During a May 2 press conference, the sheriff said the altercation started when ten detainees refused to go to the jail’s medical unit after they claimed to have symptoms of Covid-19.

Tensions were already high in the facility with work stoppages, a federal lawsuit against the sheriff and ten staff members testing positive for coronavirus.

A federal judge had previously ordered the release of more than 40 ICE detainees due to concerns over an outbreak of the virus in the facility, a move that Hodgson decried on Twitter.

Activists held a protest around the New Bedford District Courthouse on May 4 over the disturbance.

According to Hodgson, the incident began after he told one inmate that he had to get tested — at which point the detainee allegedly faked an injury and caused other inmates to rush at the sheriff and his officers, damaging the facility in the process. Hodgson said that detainees even hit him with a chair.

But ICE detainees involved in the disturbance disagree with this version of events, telling lawyers and family members that the sheriff and his officers attacked them and caused at least some of the damage to the facility.

One of the detainees, who didn’t want to be named, told Boston-based minister Annie Gonzalez Milliken and an attorney over the phone that it was Hodgson who began the altercation.

He alleged that the sheriff grabbed his arm and scratched him, resulting in correctional officers arriving with pepper spray.

Attorney for several ICE detainees Ira Alkalay said that the incident kicked off after two days of detainees refusing to clean the facility due to concerns over contracting Covid-19, and after hand sanitizer provided by officials ran out.

According to Alkalay, the detainees wanted to be tested for Covid-19, but the sheriff suddenly decided to test them right away, telling them to pack up without telling them why. 

“They were suspicious,” Alkalay said. “They thought they were going to be put in the hole, because that happened before. They were asking ‘Why can’t we get tested here, what’s going on?’”

Hodgson said that some inmates refused to get tested because they thought the medical center was unsanitary or because they said they did not have the virus.

“These are the same people who have been calling their attorneys, advocate groups, saying that they need to be released because they’re going to get contaminated and it’s dangerous in here,” he said.

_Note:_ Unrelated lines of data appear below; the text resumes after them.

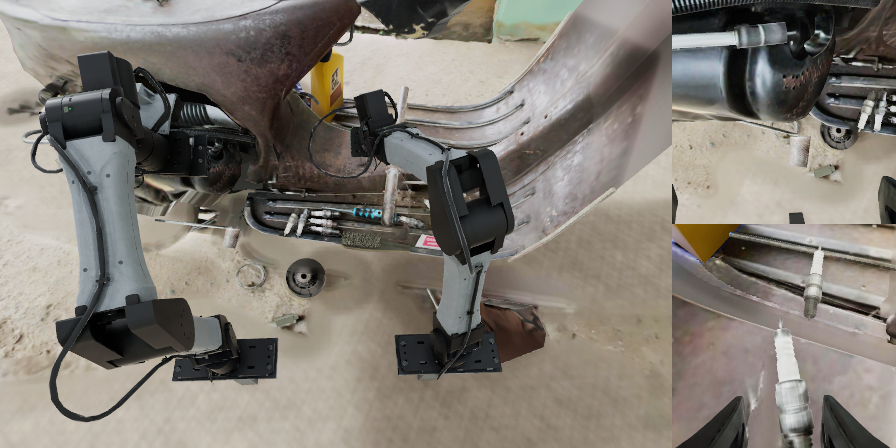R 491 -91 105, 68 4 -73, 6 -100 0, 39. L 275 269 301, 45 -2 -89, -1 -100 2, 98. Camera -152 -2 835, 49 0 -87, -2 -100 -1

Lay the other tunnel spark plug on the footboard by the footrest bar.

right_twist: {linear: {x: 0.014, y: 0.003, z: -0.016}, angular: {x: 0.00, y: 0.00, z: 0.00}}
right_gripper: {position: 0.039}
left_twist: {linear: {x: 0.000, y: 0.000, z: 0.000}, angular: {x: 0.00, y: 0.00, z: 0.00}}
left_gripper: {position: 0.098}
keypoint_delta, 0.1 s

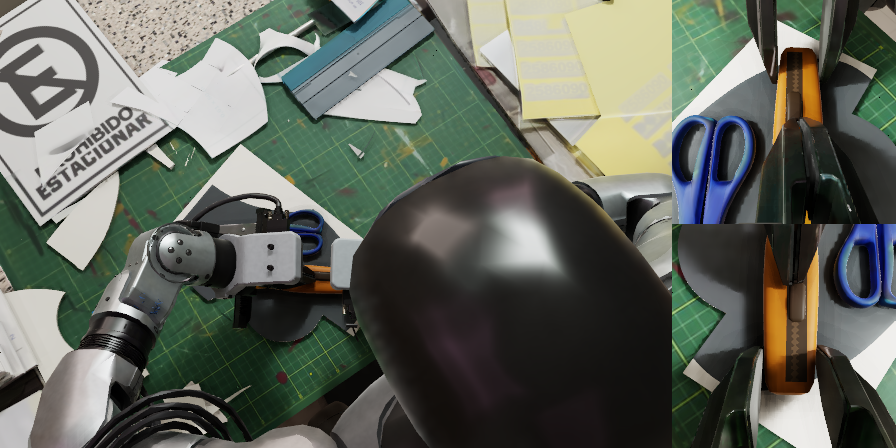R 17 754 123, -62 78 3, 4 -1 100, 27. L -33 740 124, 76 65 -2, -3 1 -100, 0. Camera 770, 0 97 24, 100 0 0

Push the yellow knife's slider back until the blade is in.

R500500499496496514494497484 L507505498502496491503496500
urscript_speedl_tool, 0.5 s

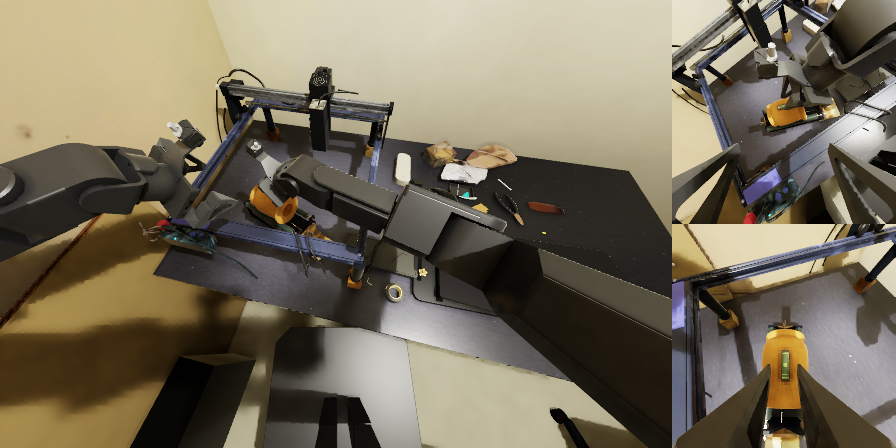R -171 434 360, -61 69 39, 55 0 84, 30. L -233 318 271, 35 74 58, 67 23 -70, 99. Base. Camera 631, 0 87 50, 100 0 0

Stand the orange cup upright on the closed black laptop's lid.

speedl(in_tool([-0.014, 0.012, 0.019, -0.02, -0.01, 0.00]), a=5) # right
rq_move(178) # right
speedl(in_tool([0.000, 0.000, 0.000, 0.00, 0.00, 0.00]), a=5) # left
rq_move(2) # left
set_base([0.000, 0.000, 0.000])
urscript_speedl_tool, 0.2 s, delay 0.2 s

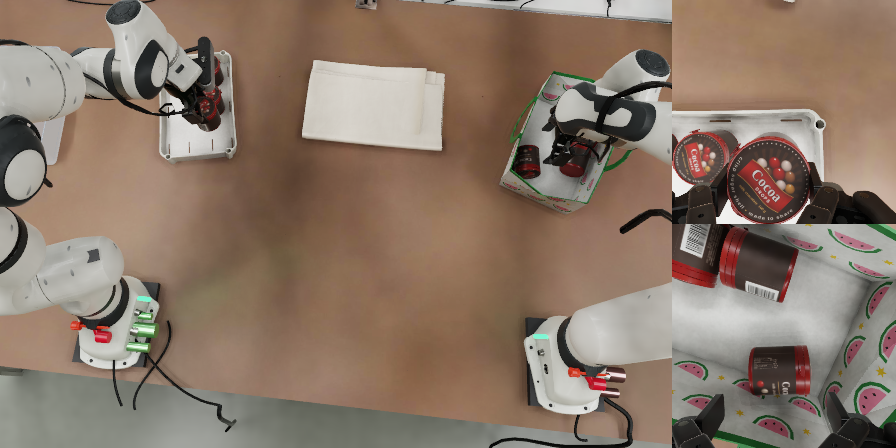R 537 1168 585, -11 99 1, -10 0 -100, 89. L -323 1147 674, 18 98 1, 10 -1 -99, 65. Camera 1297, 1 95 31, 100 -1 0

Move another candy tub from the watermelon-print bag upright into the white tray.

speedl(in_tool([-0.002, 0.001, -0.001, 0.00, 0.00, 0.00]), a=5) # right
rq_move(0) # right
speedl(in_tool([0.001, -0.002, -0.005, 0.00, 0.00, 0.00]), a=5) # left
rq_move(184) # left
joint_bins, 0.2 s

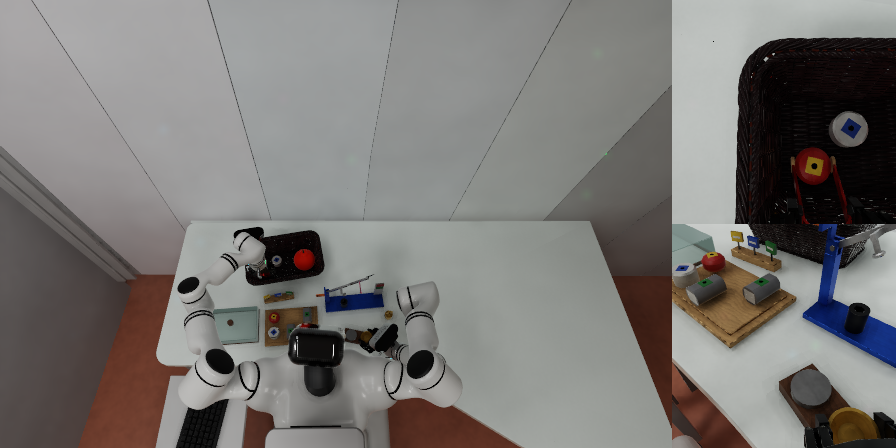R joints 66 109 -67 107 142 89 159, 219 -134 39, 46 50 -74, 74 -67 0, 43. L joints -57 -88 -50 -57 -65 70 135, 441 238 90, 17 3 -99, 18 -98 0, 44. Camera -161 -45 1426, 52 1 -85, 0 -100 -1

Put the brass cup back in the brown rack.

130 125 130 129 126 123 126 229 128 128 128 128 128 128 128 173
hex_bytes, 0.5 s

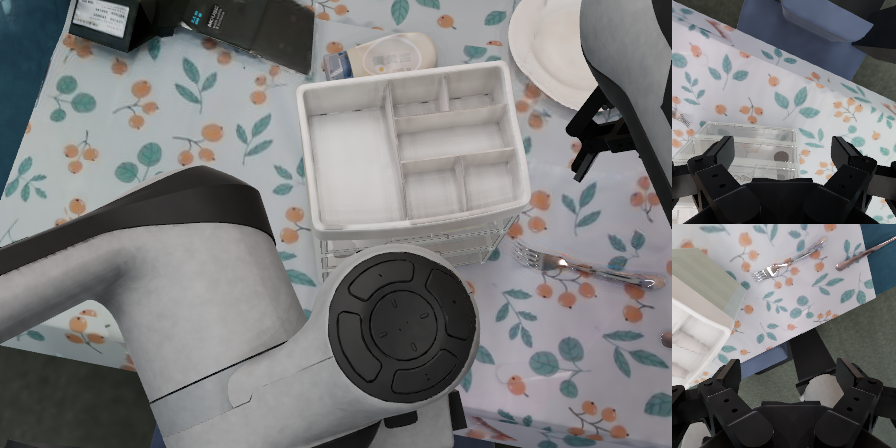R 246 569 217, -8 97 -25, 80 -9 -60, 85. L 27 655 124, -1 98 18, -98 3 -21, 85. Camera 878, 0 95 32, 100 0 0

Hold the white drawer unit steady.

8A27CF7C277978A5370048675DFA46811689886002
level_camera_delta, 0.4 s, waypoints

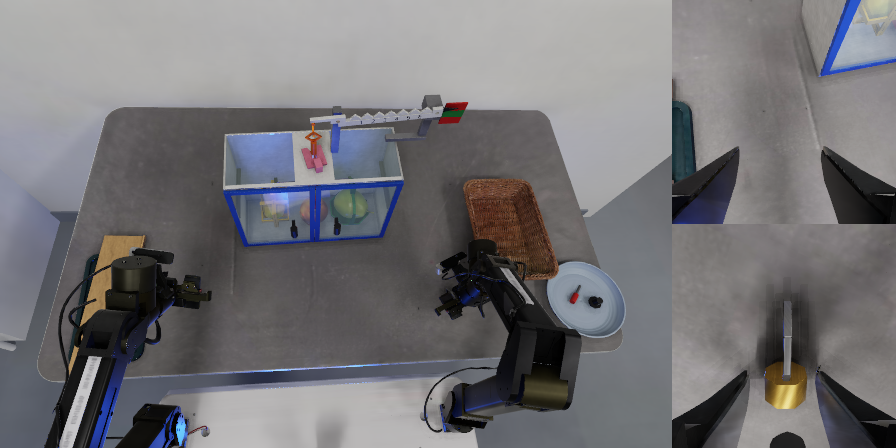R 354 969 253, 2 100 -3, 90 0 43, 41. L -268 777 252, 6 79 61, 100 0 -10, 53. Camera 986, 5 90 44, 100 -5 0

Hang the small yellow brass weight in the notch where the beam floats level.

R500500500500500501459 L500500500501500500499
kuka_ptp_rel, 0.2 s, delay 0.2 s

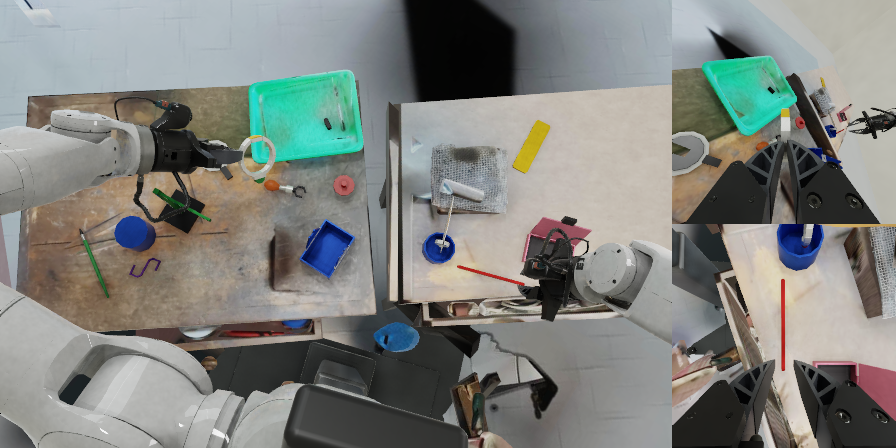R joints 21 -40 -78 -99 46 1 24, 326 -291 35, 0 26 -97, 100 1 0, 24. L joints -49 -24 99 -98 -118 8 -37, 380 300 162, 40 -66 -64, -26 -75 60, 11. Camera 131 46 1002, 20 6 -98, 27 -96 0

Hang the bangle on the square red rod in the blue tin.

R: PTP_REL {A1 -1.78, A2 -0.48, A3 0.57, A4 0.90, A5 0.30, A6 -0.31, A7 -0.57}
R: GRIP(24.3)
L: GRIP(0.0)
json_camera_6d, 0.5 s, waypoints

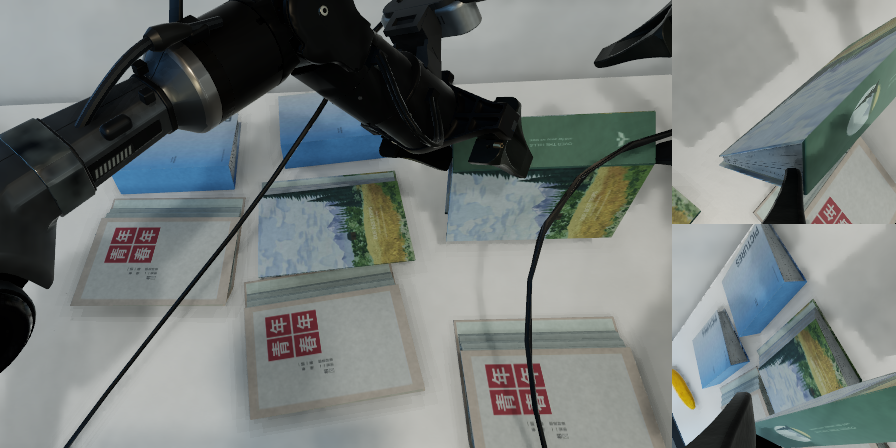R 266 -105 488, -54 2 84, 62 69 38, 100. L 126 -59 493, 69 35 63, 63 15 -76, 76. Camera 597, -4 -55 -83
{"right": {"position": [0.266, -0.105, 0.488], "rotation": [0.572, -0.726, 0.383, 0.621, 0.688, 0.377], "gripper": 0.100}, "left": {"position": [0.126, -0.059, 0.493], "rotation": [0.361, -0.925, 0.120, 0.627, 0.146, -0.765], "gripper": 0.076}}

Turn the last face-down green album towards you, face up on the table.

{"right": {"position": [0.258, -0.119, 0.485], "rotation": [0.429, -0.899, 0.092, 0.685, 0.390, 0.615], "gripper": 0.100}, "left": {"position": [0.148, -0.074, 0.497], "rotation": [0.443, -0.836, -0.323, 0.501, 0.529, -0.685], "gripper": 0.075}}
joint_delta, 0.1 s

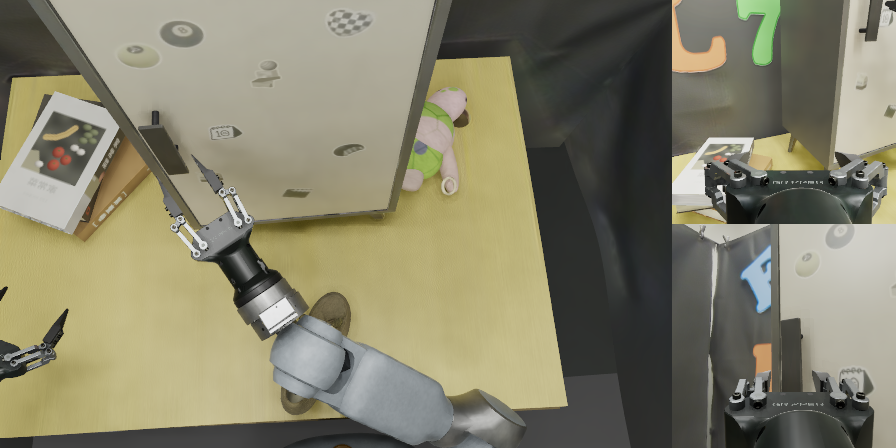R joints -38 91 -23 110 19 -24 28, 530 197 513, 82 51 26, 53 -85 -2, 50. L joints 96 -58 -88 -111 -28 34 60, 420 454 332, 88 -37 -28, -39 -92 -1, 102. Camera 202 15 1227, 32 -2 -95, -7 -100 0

The attorney said that he was on the phone with a client when the incident happened, and the line remained open.

“I heard everything that happened in there until the phones went dark about an hour later,” he said, stating that people were crying and choking from pepper spray and that he heard his client “screaming in pain.”

A detainee at the facility also told his sister in a “desperate” phone call during the disturbance that officers were attacking inmates, destroying the facility and saying they would kill them, his sister told Dartmouth Week.

That night, she said, she was so worried that she drove for over an hour to come to Dartmouth and try to help.

“What would you do, if you were listening to your family member yell for help [on the phone]?” she asked. “Of course I drove down.”

She spoke anonymously out of fear that her brother will be punished if she speaks out, adding that she has not been able to speak with her brother since the incident.

As for how he is doing now, she said with emotion, “We don’t know. There is no communication.”

She added, “I just pray to God that he’s all right.”

Sheriff’s Office spokesperson Jonathan Darling said the Sheriff’s Department is currently investigating the incident and should have their findings in about a week. 

He noted that ICE will be conducting its own investigation into the incident, and that there will be no official charges or punishments until the investigations are concluded.

Darling also said that all 26 of the detainees involved are currently being held in individual cells at the jail’s main building until the damage to the ICE facility is repaired, which could take at least a month.

Seven of the 10 detainees who initially refused the tests have since been tested, Darling stated, adding that if the remaining three continue to refuse testing “they’ll be treated as positive for cautionary purposes” and would stay in isolated cells for 14 days.